Waxman also says that sitting on the Federation board has opened his eyes to the growing number of young families moving to Hamilton and he’s optimistic that JHamilton programming can bring the community together. “We’re seeing things open up. We were able to successfully run Camp Kadimah which was great,” he says.
Jamie Richter, 43, had already devoted a good part of the last 12 months to discussions about the future of Hamilton’s Conservative and Reform synagogues, when Gustavo Rymberg asked him to join the Federation board last spring. What made the busy father of two who runs the Bay-King Chrysler/Dodge/Jeep dealership say yes?
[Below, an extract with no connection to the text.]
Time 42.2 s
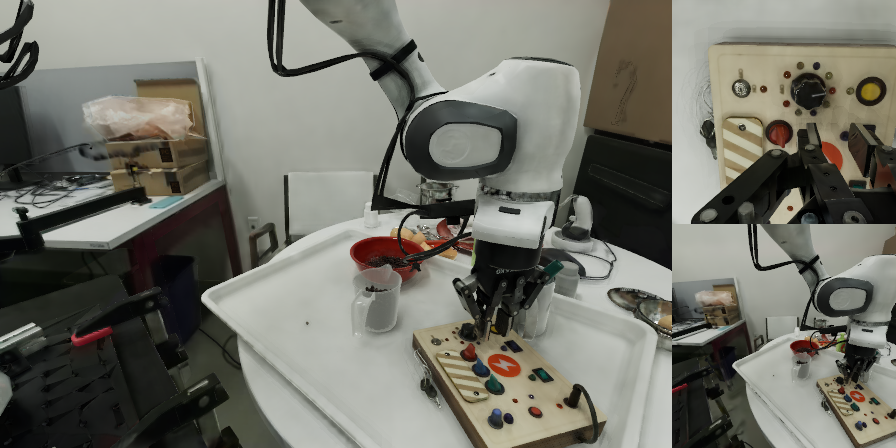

“My respect for him. I think he’s done a great job in the community. He’s been hugely involved in every little piece of it. He’s willing to give his time for anything that anyone asks him for, so if he’s willing to do that, I can give back a little bit more,” said Richter.
It takes vision and courage to consider partnering with another congregation for the sake of a stronger, more unified community, and it takes strong leadership to inspire stakeholders to move in that direction. That Richter and his friend Rauchwerger are suited for the task ahead becomes clear when listening to Richter’s clear-headed thinking on the subject.
“Until now, people have been trying to keep (the two synagogues) sustained for all these years and I think we came into a fork in the road that we said either it’s one way or the other,” he said. “If you can bring the synagogues together and they can be financially a little more stable, instead of just trying to maintain what they have, it can be more of a cohesive Jewish community. I think is a win/win for everybody in the community.”
Whether the strength and unity of Jewish Hamilton of the 1950s and ‘60s can ever be recreated, only time will tell, but all of Federation’s new young leaders agree that more community cohesiveness is desperately needed in a post-COVID world. “Community cohesiveness is the new catchword,” says Richter. “Everyone wants it.”